Mis pasos se detuvieron en seco. Lucía se reía con picardía, mostrando una expresión encantadora y dulce. Mientras que Mateo… parecía estar perfectamente cómodo con ese título que no le correspondía. Nadie, en lo más mínimo, se molestó en corregirlo.
No existía ningún tipo de vínculo oficial entre ellos. No habían realizado ningún tipo de ritual, ningún pacto. Pero ahí estaban, comportándose como si ya fueran compañeros marcados por la misma luna.
Mateo, incluso, levantó la mano y arrancó una flor delicada de un arbusto cercano. Con cuidado, la colocó sobre la cabeza de la viuda de su hermano.
—Este color te queda perfecto.
Entonces, al levantar la mirada, me vio.
Su gesto se congeló de inmediato. La sonrisa se borró al instante y palideció.

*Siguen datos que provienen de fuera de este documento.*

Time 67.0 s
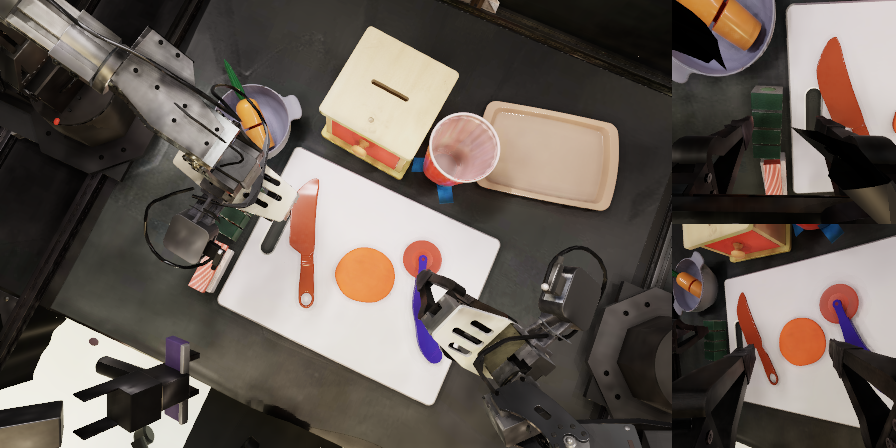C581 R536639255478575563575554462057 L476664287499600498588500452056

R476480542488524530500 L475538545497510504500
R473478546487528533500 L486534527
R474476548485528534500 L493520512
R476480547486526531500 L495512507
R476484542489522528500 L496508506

Tomás torció la boca con algo de molestia y gritó con una inocencia abrumadora y descontento indescriptible:
—¡Papá! ¿Por qué ese señor dice que la tía Lucía es tu compañera? ¡Tu compañera es mi mamá!

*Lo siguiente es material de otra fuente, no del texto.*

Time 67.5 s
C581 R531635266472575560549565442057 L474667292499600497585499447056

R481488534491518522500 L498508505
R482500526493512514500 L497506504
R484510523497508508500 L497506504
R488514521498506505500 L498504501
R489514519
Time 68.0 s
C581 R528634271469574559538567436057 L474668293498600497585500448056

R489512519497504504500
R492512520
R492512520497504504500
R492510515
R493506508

El rostro de Mateo se inquietó al instante, sus rasgos endurecidos por los nervios que sentía. En un intento torpe de controlar la situación, alzó a Tomás en brazos.
—Tomás, no digas tales tonterías —lo regañó, forzando un poco la voz para que sonara un poco dominante.
Pero el tono fue tan seco, tan inesperado, que asustó al niño. Tomás rompió en llanto, sollozando, desconsolado.
Yo lo tomé de sus brazos, lo estreché con fuerza contra mi pecho y, sin decir ni una sola palabra, me di la vuelta y me alejé del lugar dando pasos firmes.
Mateo corrió detrás de mí.
—¡Camila! ¿Otra vez estás con tus dramas?